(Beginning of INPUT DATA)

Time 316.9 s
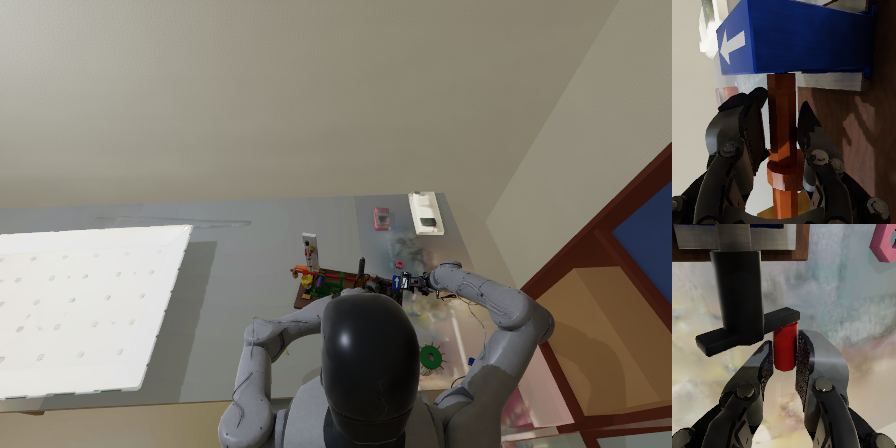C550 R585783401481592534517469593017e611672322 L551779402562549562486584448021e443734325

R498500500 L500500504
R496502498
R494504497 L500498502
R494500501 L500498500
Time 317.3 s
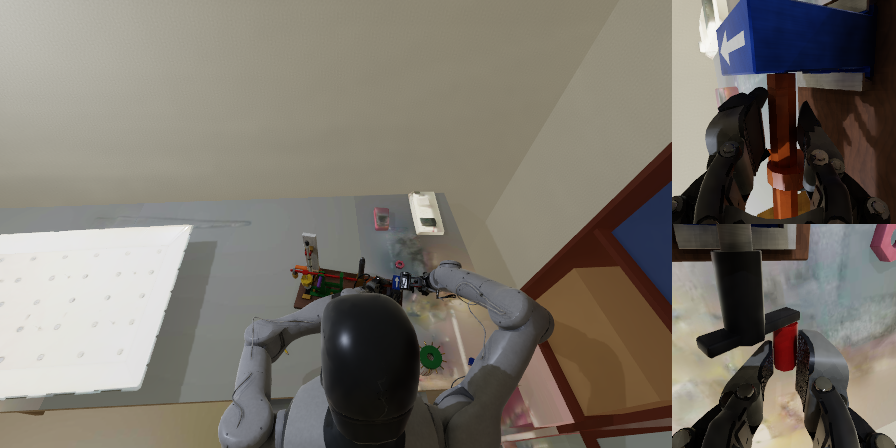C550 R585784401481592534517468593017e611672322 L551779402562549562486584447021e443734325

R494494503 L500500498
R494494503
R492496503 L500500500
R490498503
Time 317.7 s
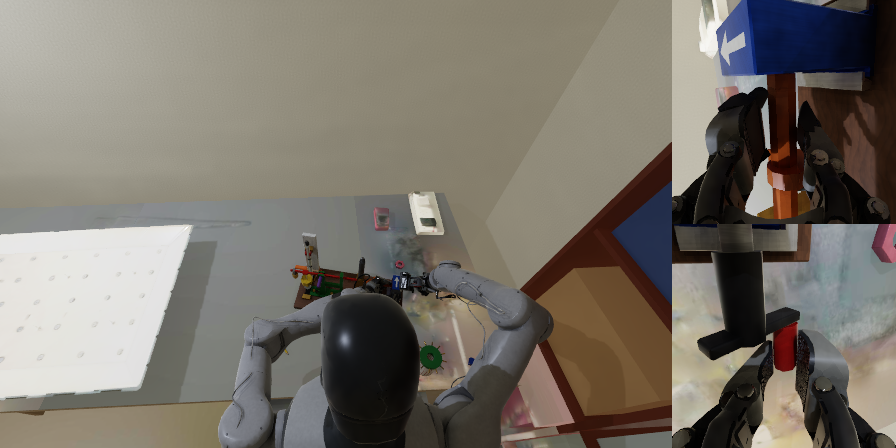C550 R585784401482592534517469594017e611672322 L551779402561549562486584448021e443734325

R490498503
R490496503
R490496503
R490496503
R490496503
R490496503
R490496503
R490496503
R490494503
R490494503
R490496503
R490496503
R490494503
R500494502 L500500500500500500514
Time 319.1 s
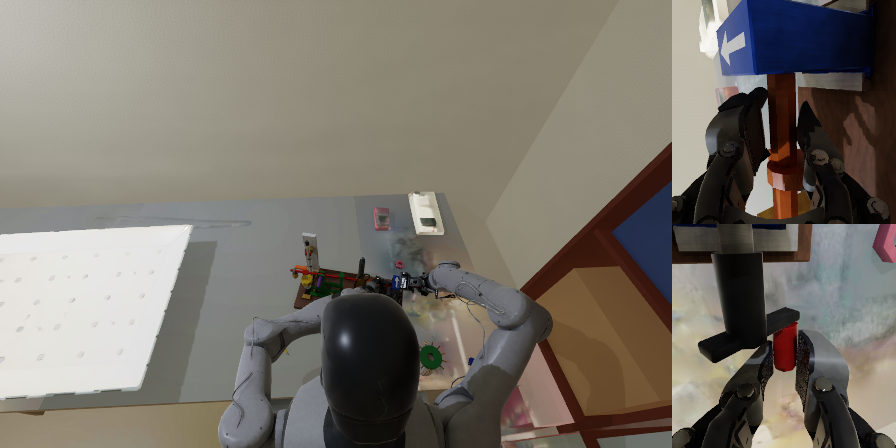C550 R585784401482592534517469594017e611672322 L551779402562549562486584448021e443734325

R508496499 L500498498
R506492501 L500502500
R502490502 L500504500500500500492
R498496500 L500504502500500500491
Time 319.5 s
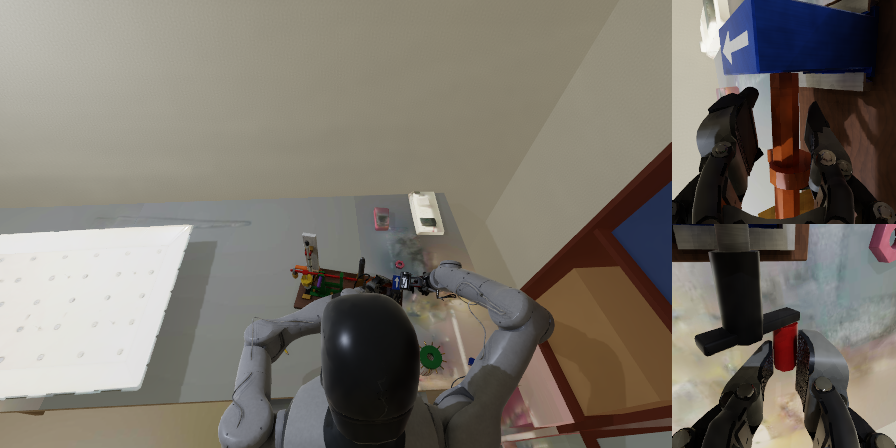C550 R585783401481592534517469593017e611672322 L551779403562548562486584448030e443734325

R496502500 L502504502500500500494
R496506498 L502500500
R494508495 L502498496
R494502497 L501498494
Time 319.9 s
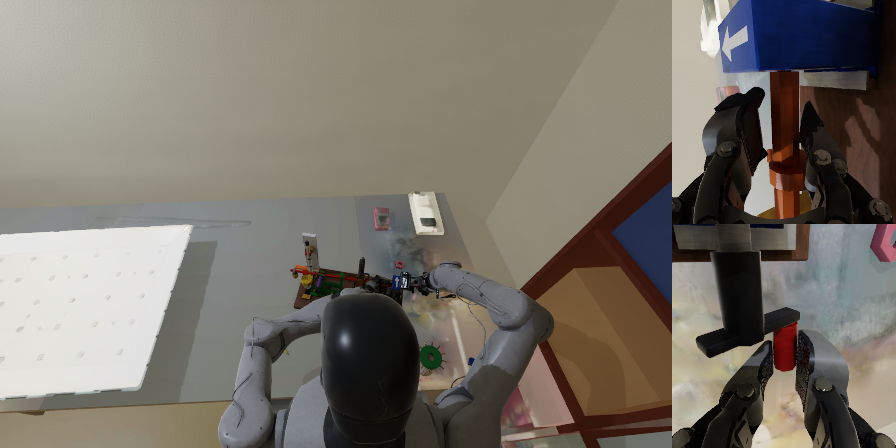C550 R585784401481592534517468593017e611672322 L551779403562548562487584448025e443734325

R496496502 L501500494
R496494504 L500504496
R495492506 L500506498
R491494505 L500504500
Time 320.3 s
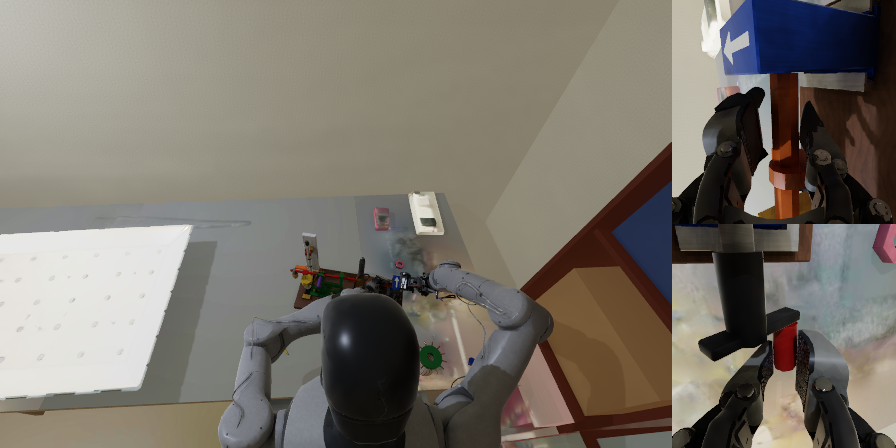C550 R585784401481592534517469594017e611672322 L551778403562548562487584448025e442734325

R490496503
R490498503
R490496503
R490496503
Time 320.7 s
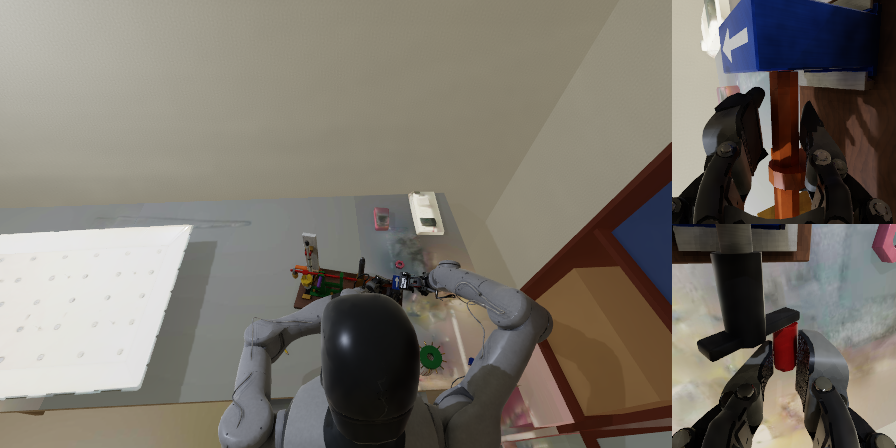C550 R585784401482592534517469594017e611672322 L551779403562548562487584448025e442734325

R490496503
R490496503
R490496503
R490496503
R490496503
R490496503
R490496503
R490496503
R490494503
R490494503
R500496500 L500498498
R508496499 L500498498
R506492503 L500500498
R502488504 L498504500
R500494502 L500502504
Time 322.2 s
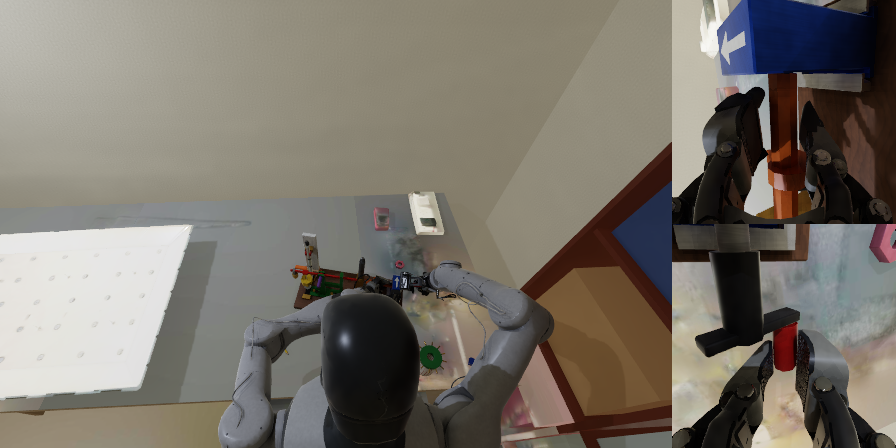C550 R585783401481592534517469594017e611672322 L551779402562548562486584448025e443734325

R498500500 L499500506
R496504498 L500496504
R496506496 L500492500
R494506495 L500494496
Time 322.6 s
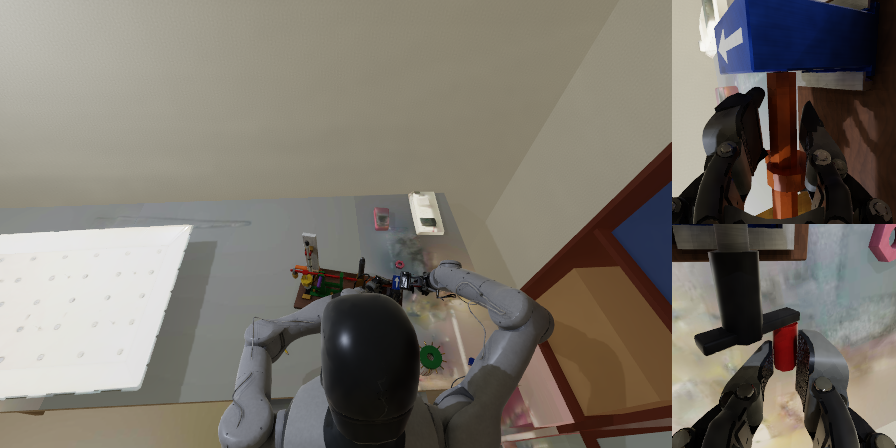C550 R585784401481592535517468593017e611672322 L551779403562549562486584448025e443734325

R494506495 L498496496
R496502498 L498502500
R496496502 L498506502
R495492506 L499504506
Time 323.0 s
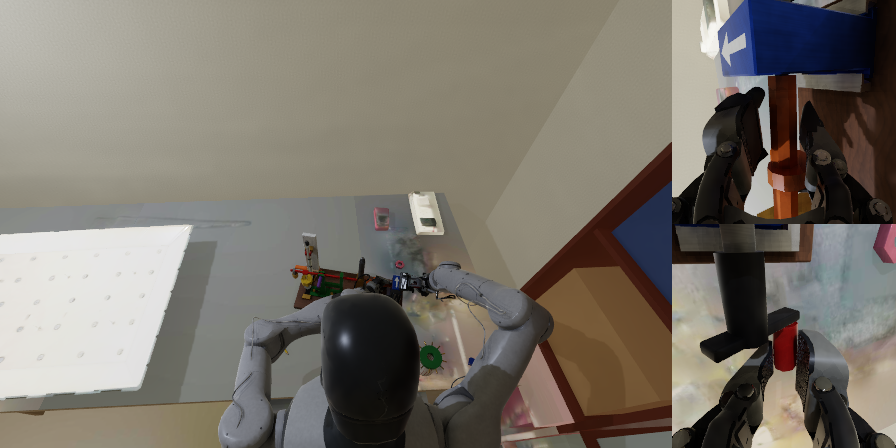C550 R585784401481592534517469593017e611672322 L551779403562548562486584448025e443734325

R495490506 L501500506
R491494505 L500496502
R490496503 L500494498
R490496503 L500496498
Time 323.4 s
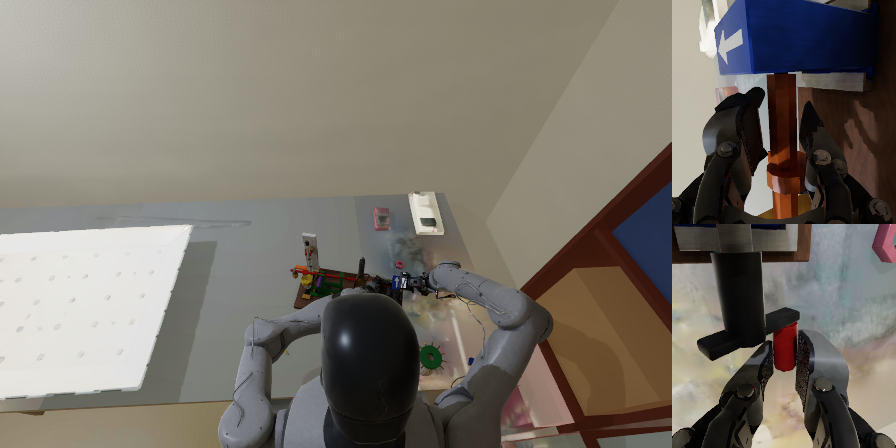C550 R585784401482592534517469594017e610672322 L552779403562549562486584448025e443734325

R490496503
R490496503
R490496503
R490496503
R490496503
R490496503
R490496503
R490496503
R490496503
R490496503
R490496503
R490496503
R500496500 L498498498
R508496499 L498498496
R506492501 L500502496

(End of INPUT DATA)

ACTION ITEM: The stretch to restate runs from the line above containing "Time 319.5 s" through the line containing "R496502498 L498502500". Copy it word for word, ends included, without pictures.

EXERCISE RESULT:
Time 319.5 s
C550 R585783401481592534517469593017e611672322 L551779403562548562486584448030e443734325

R496502500 L502504502500500500494
R496506498 L502500500
R494508495 L502498496
R494502497 L501498494
Time 319.9 s
C550 R585784401481592534517468593017e611672322 L551779403562548562487584448025e443734325

R496496502 L501500494
R496494504 L500504496
R495492506 L500506498
R491494505 L500504500
Time 320.3 s
C550 R585784401481592534517469594017e611672322 L551778403562548562487584448025e442734325

R490496503
R490498503
R490496503
R490496503
Time 320.7 s
C550 R585784401482592534517469594017e611672322 L551779403562548562487584448025e442734325

R490496503
R490496503
R490496503
R490496503
R490496503
R490496503
R490496503
R490496503
R490494503
R490494503
R500496500 L500498498
R508496499 L500498498
R506492503 L500500498
R502488504 L498504500
R500494502 L500502504
Time 322.2 s
C550 R585783401481592534517469594017e611672322 L551779402562548562486584448025e443734325

R498500500 L499500506
R496504498 L500496504
R496506496 L500492500
R494506495 L500494496
Time 322.6 s
C550 R585784401481592535517468593017e611672322 L551779403562549562486584448025e443734325

R494506495 L498496496
R496502498 L498502500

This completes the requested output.